New Story
- Founded: 2014
- Founders: Brett Hagler, Alexandria Lafci, Matthew Marshall, Mike Arrieta
- Founded at: San Francisco, California, U.S.
- Type: Non-governmental organization
- Region served: 4 countries in Latin America and the Caribbean
- Employees: 15
- Website: newstoryhomes.org

= New Story (charity) =

Market-based housing nonprofit

New Story is a non-profit organization that provides homes to people living with inadequate shelter. The organization was founded in 2014 and has provided homes for more than 15,200 people in Haiti, Bolivia, Mexico, and El Salvador. New Story and ICON, an Austin-based construction technologies company, built the world’s first community of 3D printed homes in Nacajuca, Mexico.

== History ==

In 2013, New Story co-founder and CEO, Brett Hagler was on a trip to Haiti where he met families living in unstable tent communities due to the 2010 earthquake that destroyed thousands of homes. Many non-profits provided immediate disaster relief, but three years after the earthquake, these families were still living in tents, unable to recover and rebuild safe homes. Hagler saw the need for long-term living solutions, and was driven to find a way to build even one new home for one family.
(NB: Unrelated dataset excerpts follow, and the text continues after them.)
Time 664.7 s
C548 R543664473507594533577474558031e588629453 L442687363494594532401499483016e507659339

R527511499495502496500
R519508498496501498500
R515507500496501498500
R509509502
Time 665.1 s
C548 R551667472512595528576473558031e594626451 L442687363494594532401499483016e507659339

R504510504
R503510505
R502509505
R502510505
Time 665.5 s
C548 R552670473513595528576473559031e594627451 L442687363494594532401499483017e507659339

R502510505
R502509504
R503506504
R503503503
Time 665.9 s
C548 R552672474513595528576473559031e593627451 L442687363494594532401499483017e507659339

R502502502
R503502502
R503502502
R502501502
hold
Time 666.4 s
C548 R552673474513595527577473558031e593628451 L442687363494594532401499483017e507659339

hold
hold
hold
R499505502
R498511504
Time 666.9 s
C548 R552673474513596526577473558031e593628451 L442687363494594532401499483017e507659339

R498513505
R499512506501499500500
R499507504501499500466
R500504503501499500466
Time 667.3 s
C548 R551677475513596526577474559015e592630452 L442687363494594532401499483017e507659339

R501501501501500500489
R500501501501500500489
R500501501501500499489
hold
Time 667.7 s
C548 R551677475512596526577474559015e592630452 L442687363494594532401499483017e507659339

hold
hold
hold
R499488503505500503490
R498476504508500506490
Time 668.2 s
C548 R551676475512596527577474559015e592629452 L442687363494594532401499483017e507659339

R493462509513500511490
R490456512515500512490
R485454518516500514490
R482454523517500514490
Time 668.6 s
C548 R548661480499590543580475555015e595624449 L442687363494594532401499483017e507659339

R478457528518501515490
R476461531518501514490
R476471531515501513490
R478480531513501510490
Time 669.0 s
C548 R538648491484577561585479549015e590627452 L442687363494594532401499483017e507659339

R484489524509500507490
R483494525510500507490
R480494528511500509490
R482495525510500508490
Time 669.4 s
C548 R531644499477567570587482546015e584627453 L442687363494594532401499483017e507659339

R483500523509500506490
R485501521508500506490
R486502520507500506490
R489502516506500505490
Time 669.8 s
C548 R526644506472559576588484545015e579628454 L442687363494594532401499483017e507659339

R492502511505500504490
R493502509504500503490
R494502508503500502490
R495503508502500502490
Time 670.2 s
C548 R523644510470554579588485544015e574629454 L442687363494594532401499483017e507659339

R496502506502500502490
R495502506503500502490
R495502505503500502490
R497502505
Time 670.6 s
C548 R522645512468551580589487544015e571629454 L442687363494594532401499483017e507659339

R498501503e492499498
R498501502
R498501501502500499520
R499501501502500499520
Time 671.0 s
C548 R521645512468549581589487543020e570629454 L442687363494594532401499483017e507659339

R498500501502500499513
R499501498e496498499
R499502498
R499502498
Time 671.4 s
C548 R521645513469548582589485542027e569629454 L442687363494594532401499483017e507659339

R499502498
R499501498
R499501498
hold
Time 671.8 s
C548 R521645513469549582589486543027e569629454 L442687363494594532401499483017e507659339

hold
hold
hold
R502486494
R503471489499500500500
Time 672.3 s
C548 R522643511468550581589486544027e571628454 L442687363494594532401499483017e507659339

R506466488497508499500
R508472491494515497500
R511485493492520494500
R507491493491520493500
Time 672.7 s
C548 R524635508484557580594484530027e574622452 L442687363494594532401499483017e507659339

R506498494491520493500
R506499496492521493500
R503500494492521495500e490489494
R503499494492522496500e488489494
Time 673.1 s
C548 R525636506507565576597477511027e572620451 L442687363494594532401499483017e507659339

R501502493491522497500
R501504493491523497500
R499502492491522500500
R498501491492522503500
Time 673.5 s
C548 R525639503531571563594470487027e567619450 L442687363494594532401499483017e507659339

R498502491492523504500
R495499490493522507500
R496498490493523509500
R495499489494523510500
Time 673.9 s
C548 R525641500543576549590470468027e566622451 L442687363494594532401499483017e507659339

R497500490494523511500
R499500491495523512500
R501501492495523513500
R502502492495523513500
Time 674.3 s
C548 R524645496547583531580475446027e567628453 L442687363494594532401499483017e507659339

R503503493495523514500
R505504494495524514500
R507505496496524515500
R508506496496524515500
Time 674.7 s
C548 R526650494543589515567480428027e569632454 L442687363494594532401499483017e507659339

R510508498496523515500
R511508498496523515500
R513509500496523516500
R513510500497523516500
To do that, he looked for nonprofits that were innovative in their thinking and approach to the global housing crisis, were transparent and accountable in their solution, and were not afraid of taking risks to achieve results. When he couldn't find an organization that combined technology and transparency to fight global homelessness, he created New Story in 2014 with the help of like-minded social entrepreneurs Alexandria Lafci, Matthew Marshall, and Mike Arrietta.

In the first six months, the organization funded 16 homes with the help of donations. After applying and being one of the first charities accepted into Y Combinator, the world's top startup accelerator, New Story was challenged to build 100 homes in 100 days. The small team and donor base accomplished the goal, plus 13 more.

In the next four years, New Story expanded from Haiti to include communities in El Salvador, Bolivia, and Mexico, amounting to a total of 37 communities worldwide as of early 2022.

== Operations ==

New Story has offices in Atlanta, Georgia, and Mexico City, Mexico. They state that they operate on a transparency-first model, which allows for 100% of donor giving to be allocated directly to those in need, while their operating costs are funded by a private group of donors called the Builders.

New Story has also built partnerships with leading organizations around the world including Architectural Digest, Goldman SachseXp Realty, Glassdoor, Sotheby's International Realty, Data Blue, Redin, TikTok and G2 Crowd.

== 3D Printing ==

Each 3D-printed home is a single-story 650-square-foot structure built using a concrete-extruding printing apparatus called the Vulcan II, developed in partnership with ICON. The homes each take 24 hours to build, and cost $4,000, a fraction of traditional construction costs. Printing homes also provides "design freedom" in that printing with liquid concrete allows for all manner of shapes, and it simplifies the construction process, eliminating the need for drywall, insulation and wood framing.

The first home printed in Austin, Texas by the Vulcan I took approximately 48 hours to complete and cost $10,000.

== Reception ==

In 2016, New Story’s three founders, Brett Hagler, Matthew Marshall, and Alexandria Lafci, were named Forbes 30 Under 30. The 3D community in Nacajuca, Mexico, received more than 1 billion media impressions — gaining coverage from The New York Times, USA Today, and CNN. Apple TV+ produced a documentary showcasing the project. As of 2022, Fast Company has named New Story one of the World’s Most Innovative nonprofits four times.

Non-profit evaluator Guidestar published a review of the organization in 2018. Their overall conclusion was that New Story stands out from other organizations when it comes to giving transparency, and was awarded the 2018 silver seal of transparency.

An article published on November 18, 2015 by MGM Resorts International, Atif Rafiq stated, “There is also an added touch of human connection that makes New Story such a standout charity in my eyes. Donors have access to exclusive video footage of the families they have impacted — watching the lives of previously hopeless individuals, change — tremendously. Donors get to see these individuals smile, lighting up at the new window of hope and opportunity that will drastically redirect their paths in life.”